● 地域の現状・課題
- 小猿部(おさるべ)川は、秋田県北部の竜ヶ森を水源に、北秋田市を流れ、米代川に合流する一級河川である。
- 河川流域は、上・中流は広い森林域で、下流は農地が広がる。川では、鷹巣漁協がアユ、ヤマメ、イワナの稚魚を放流し、これらを対象とする釣り人が県外からも多く訪れている。
- しかし近年、河床環境の悪化などからアユの資源量が減少傾向にあり、アユをはじめとした魚の餌場や定着する場所が失われていることが懸念されている。
- また、自然豊かな川であるが、現在、川遊びを行う子どもたちの減少など川離れが深刻で、河川環境や身近な自然環境に対する地域住民等の意識の希薄化が懸念される。

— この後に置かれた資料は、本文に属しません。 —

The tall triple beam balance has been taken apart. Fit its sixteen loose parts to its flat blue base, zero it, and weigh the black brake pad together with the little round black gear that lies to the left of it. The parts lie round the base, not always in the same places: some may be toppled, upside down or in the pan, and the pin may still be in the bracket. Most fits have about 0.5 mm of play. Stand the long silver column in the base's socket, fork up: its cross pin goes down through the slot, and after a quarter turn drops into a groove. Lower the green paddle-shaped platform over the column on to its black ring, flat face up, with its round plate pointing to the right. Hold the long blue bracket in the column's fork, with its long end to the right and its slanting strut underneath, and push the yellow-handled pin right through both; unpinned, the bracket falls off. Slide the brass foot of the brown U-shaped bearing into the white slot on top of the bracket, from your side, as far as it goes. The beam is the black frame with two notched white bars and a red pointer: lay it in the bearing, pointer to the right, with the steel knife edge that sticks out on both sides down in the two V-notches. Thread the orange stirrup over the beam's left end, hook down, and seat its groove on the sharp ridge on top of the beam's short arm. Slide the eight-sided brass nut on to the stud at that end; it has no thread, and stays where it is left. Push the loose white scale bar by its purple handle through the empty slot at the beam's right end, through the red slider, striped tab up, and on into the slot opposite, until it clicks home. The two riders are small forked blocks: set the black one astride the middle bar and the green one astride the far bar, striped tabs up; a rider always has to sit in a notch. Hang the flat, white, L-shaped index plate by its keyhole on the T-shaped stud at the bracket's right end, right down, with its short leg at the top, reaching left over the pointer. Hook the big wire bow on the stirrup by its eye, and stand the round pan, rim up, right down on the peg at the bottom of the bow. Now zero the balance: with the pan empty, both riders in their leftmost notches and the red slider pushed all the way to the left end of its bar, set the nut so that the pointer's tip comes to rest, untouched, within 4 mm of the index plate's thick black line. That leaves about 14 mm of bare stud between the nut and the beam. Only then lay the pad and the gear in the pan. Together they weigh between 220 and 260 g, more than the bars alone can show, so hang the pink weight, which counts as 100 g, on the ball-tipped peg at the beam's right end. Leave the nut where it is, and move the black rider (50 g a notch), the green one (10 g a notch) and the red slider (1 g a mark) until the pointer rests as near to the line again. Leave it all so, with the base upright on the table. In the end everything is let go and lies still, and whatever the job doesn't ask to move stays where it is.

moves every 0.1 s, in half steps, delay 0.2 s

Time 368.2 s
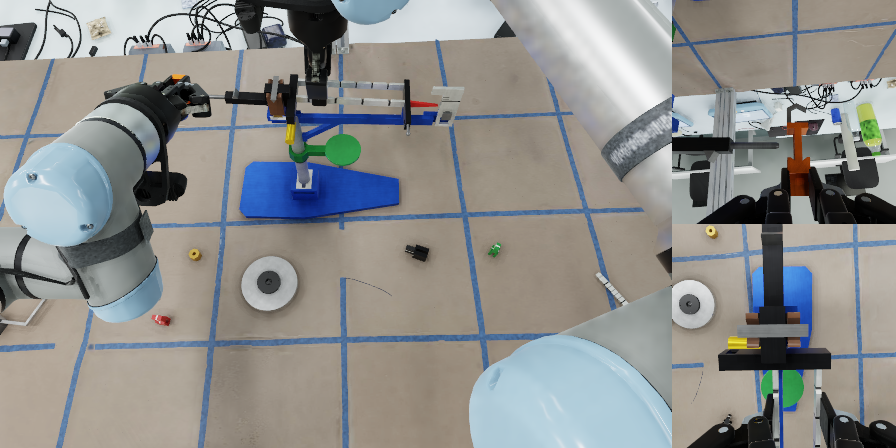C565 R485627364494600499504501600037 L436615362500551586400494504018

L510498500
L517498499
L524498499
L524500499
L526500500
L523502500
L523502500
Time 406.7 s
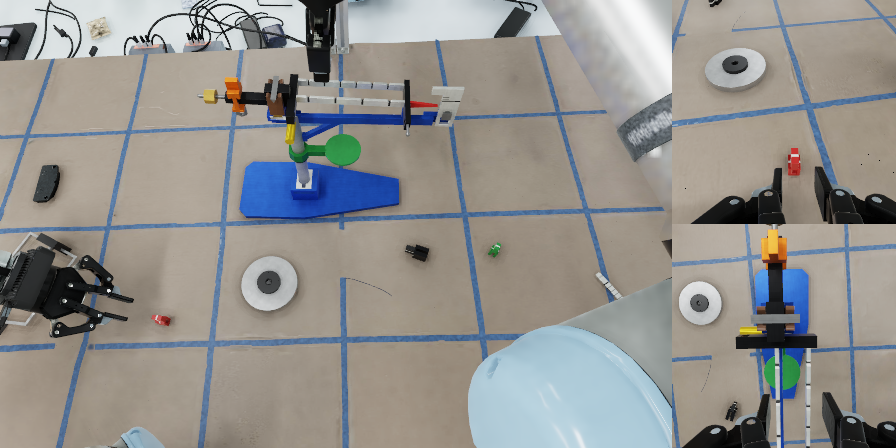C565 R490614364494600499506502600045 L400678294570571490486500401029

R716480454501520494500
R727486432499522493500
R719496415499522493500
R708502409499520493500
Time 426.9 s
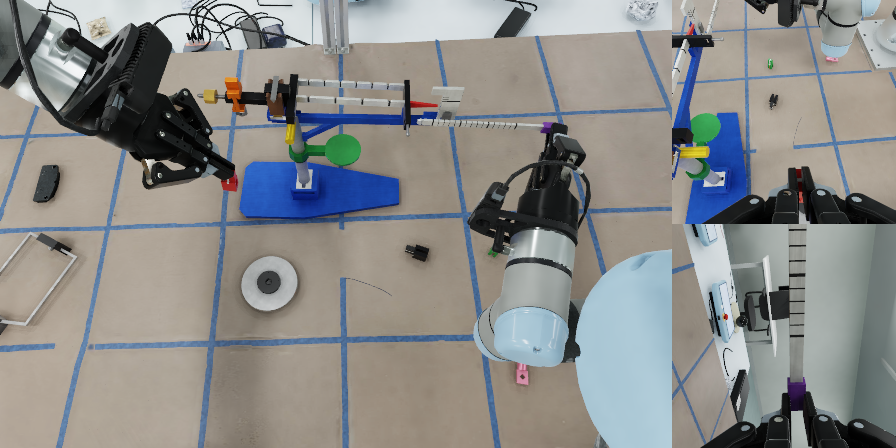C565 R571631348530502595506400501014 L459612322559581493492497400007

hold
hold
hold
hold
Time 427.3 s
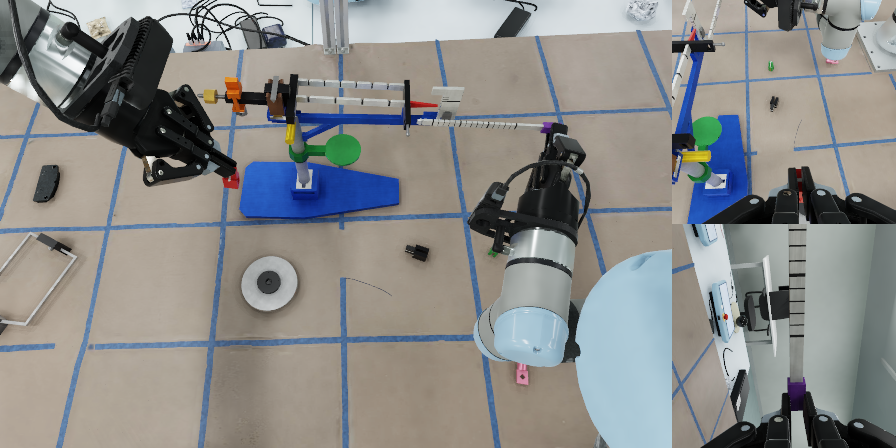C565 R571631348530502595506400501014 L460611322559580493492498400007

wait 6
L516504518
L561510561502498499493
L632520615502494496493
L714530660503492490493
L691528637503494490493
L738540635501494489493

- こうした背景から、平成26年度に組織を立ち上げ、親水性を維持するための河川清掃を軸に、川漁体験など自然の遊びを通して河川環境への理解を深める活動を進めることにした。

ヤナ漁体験の模様
● 活動の内容
- 当該組織の主な活動は、河川清掃と体験学習、そして河川に生息する魚類のモニタリングである。
- 河川清掃として、河川流域のゴミ拾いと草刈りを実施している。年間6~7回程度行っており、漁業者以外にも地域住民やボラティアなど合計50名ほどが参加している。

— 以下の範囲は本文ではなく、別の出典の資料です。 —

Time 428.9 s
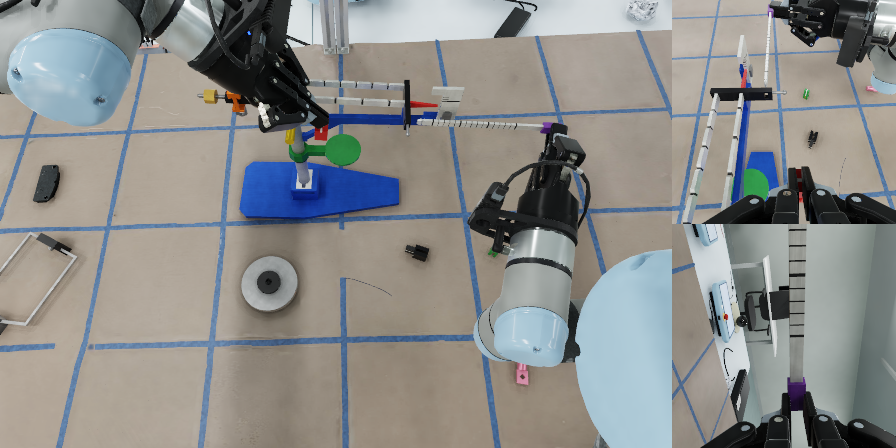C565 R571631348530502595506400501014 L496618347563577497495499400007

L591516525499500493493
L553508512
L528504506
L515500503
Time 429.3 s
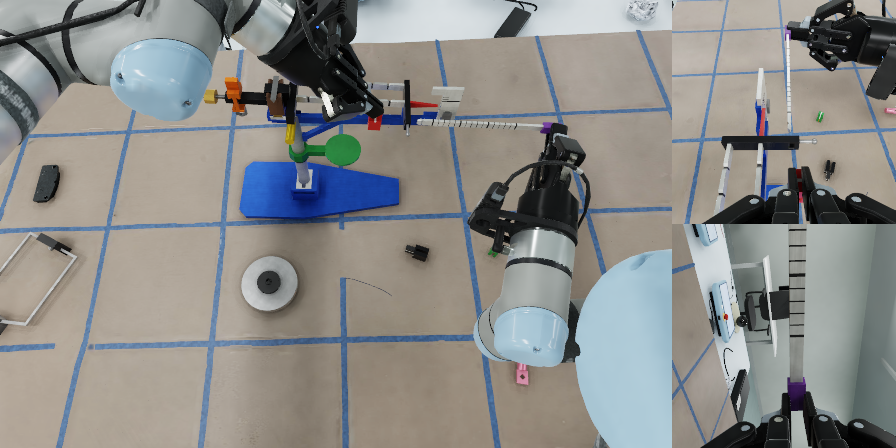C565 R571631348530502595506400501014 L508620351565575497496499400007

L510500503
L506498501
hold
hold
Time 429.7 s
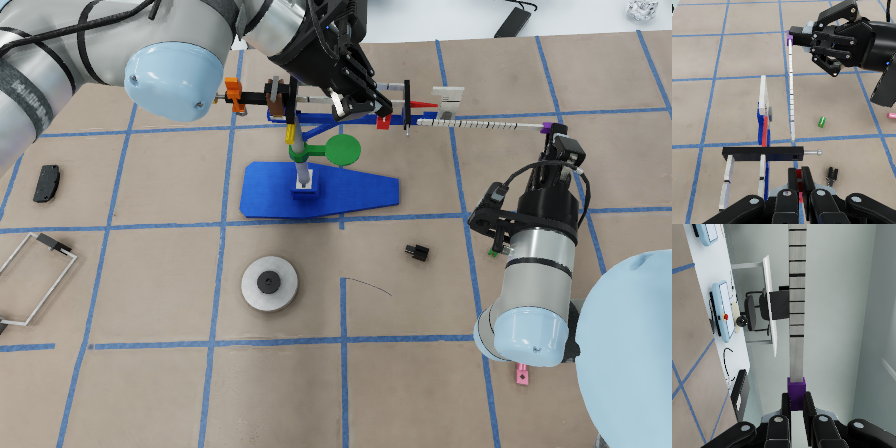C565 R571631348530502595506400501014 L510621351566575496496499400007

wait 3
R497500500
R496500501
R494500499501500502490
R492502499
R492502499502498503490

- 体験学習では伝統漁法体験を行っており、専門家による座学や伝統漁法(ヤナ等7種類)の実演・説明、漁獲された魚の観察、アユや川ガニの試食を実施している。
- 平成30年度からは、河床環境を改善する目的で新たに河床耕うんを実施している。耕うん作業は年に3回程度実施しており、ショベルカーによって耕うんした後に手作業にて石の位置を調整している。

河川清掃

体験学習

河床の耕うん作業
● 活動の効果
- 河川清掃活動は、河川管理者から評価を受けており、不法投棄物の発見・処理にも貢献することができた。

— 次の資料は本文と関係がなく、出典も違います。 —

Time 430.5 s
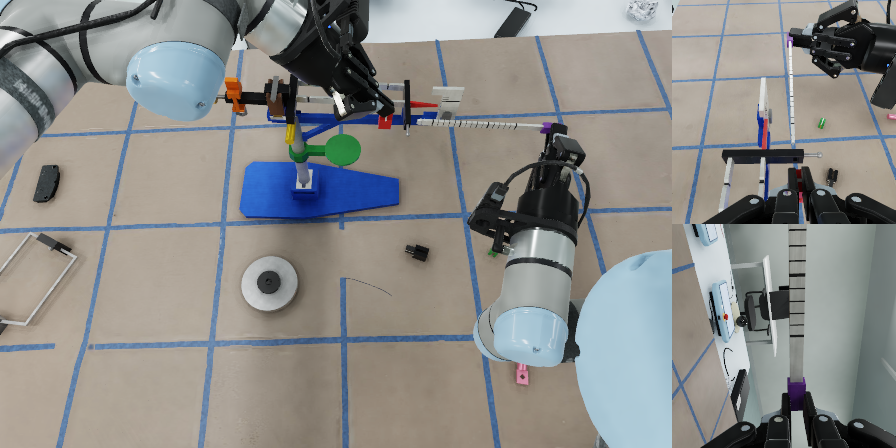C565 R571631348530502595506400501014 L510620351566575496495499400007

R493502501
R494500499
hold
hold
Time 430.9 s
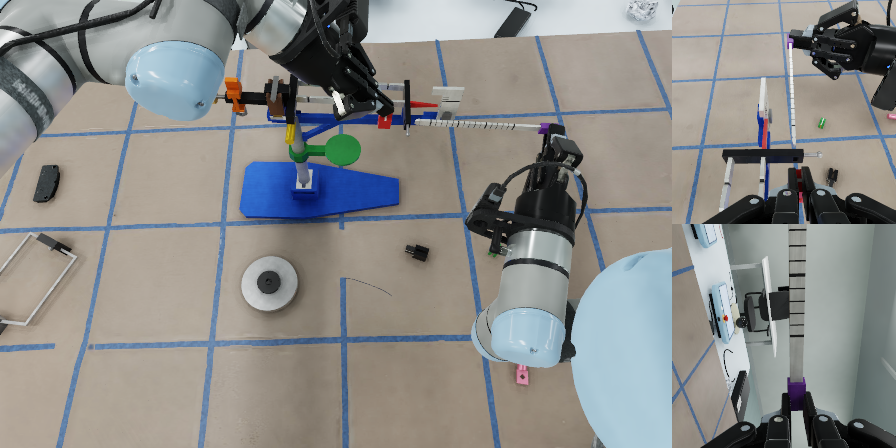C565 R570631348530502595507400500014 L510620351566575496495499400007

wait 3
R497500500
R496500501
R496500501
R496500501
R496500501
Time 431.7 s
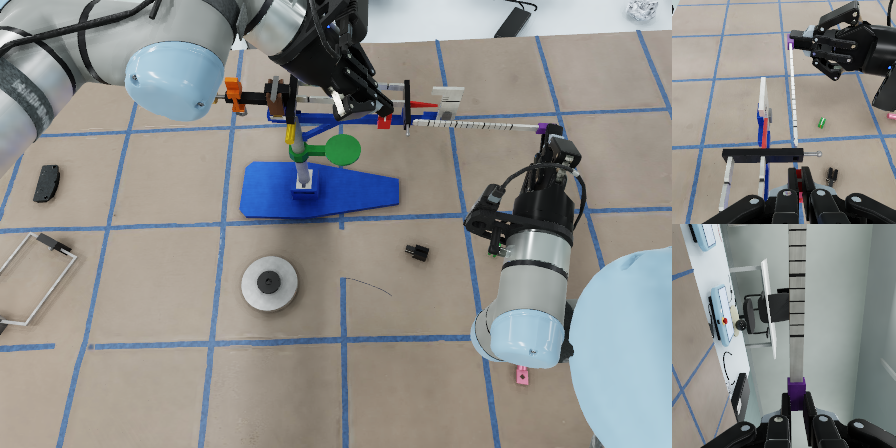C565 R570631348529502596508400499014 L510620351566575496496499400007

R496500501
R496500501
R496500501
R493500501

- 川漁体験学習では、参加した親子が川や魚、伝統漁法について体験しながら学習でき、満足度100%の反応を得ている。また、教育関係者(市教育委員会等)からは、自然と共生してきた営みを次の世代に伝える活動を行っていることに高い評価を得ている。
- 河床耕うんを行ったことにより、モニタリングで採捕される魚の個体数が増加し、アユも採捕されるようになったことから、アユが好む河川環境に近づいているものと考えられる。
- 当該地区では、鷹巣漁協主催で“魚のつかみどり大会”を地元児童を対象に、20年以上前から開催しており、参加した子どもたちの中から漁協組合員が生まれつつある。当該組織でも引き続き活動を継続し、自然豊かな小猿部川を次世代につなぎ、自然と人間の共生が持続できたらと考える。